军医蹲在旁边摇头叹气,活像庙里算命的瞎子。
多隆阿一瞅这架势,喉头一哽,颤声道:“老赵啊,你这屁股上的枪子儿,咋还‘生根发芽’了?”
赵既发眯着眼,有气无力地回嘴:“将军,您这‘铁屁股’外号,怕是要让给我喽……哎呦!”
话没说完,伤口疼得他直抽抽,活像被踩尾巴的猫。
军医哭丧着脸禀报:“将军,赵大人伤口发炎,又染了瘟疫,药石无灵啊!”
多隆阿瞪眼骂:“无灵?你当自个儿是庙里的泥菩萨呢!再寻良药,否则提头来见!”
军医吓得缩脖,嘟囔:“这年头,连老鼠都饿得啃药草,哪儿找仙丹呐……”
帐外忽传来一阵骚动,却是革命军骑兵部队夜袭的虚报,清军慌作一团。
多隆阿气得跺脚:“贼寇都退咸阳了,还瞎嚷嚷!”
回头一望赵既发,那汉子竟咧嘴笑:“将军,您瞧咱这命——白天挨枪子儿,夜里听‘狼嚎’,倒比戏台热闹!”
说罢咳嗽连连,血沫子溅了枕巾一片。
多隆阿心头酸涩,却硬挤出一丝笑:“老赵,你莫学那断弦的琵琶,咱大清还指着你守城门呢!”

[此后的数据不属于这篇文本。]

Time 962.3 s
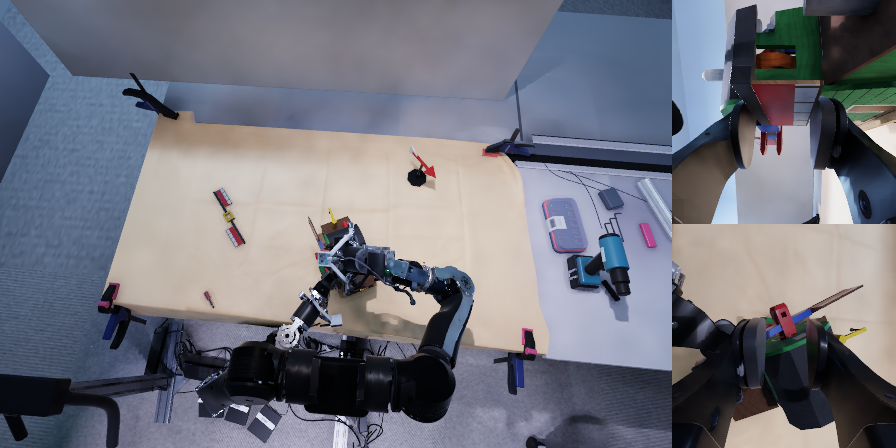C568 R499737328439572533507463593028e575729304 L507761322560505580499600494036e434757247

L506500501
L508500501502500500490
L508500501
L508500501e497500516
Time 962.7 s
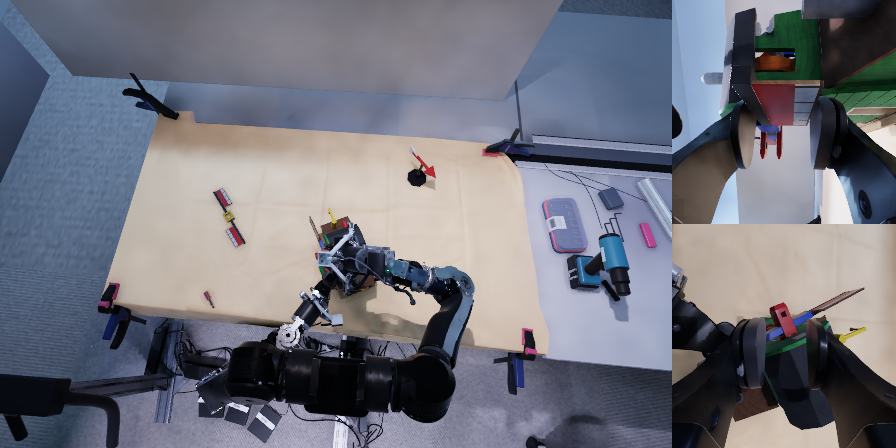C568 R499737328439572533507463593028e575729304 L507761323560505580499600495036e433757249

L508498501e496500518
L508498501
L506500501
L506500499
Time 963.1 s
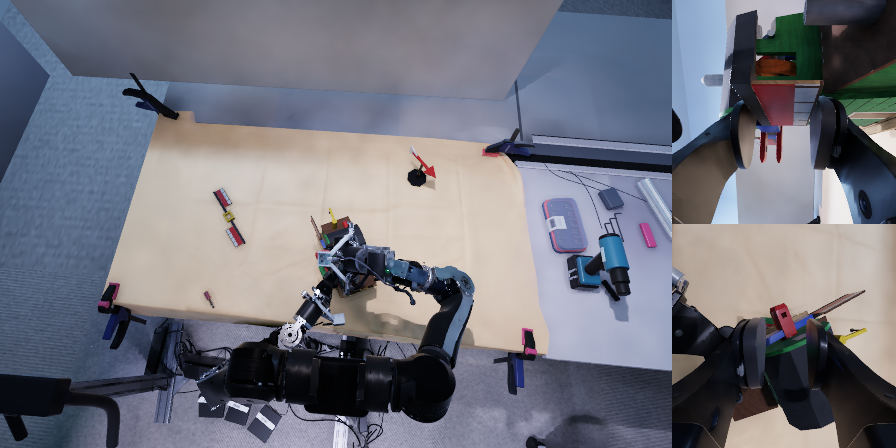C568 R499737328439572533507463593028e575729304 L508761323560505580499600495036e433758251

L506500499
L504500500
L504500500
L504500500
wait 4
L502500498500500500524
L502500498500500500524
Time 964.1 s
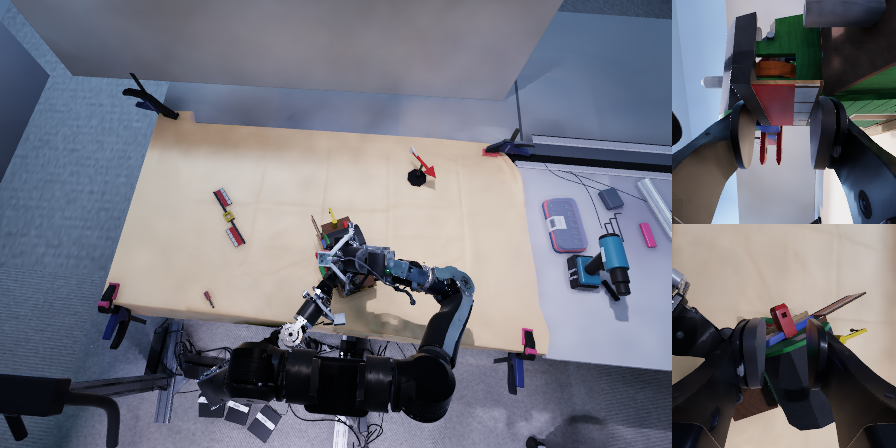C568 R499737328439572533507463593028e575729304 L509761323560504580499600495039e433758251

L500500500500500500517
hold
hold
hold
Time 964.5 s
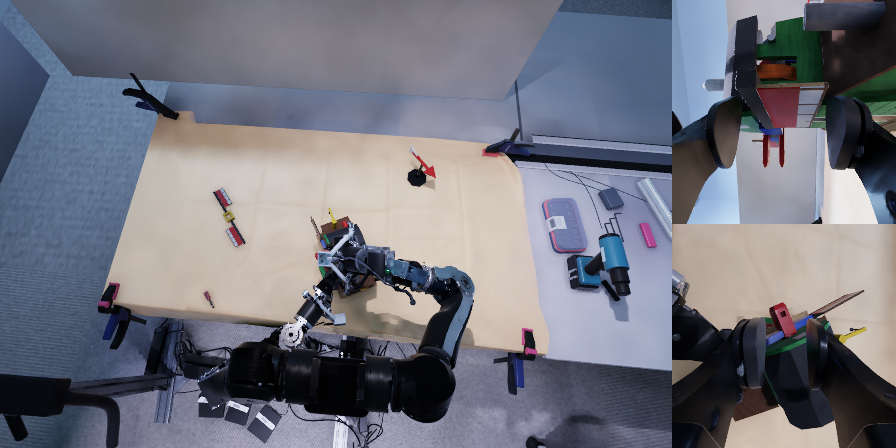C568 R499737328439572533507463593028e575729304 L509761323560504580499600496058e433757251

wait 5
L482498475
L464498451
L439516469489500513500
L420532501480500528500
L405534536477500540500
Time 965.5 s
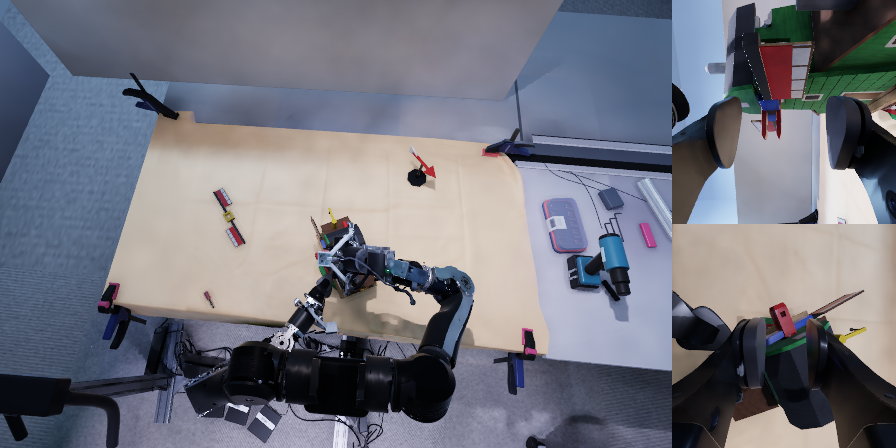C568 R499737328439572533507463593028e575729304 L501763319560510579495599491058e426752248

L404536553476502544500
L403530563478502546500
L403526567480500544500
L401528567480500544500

赵既发忽攥住他袖口,眼珠迸出亮光:“将军,若、若我去了……替我告诉阎王——赵既发的屁股,比他的龙椅还硬!”
话音未落,一口气噎在喉间,帐内霎时静得跟坟地似的。
多隆阿扑上前掐人中,吼:“老赵!别睡!咱还没喝庆功酒呢!”
军医哆嗦着探鼻息,摇头如捣蒜。
多隆阿忽觉喉头腥甜——原是自己急火攻心,呕出一口血来。
帐外风骤起,吹灭烛火,唯余满帐悲恸与渭水呜咽。
这一夜,赵既发成了“阎王爷的座上客”,而多隆阿抱着那尚温的遗体,喃喃自语:“上天使我失双臂,陕事难为矣……”
自此,清军帐内再无“铁屁股”的嬉笑怒骂,唯余瘟疫肆虐、士气如秋叶的凋零。
多隆阿抱病固守空城,望着咸阳方向,知那赫明堂的狐狸尾巴,迟早还要卷土重来。
多隆阿攥着赵既发的遗物,踉跄步出帐外,正撞上雷正绾捧着伤亡簿子赶来。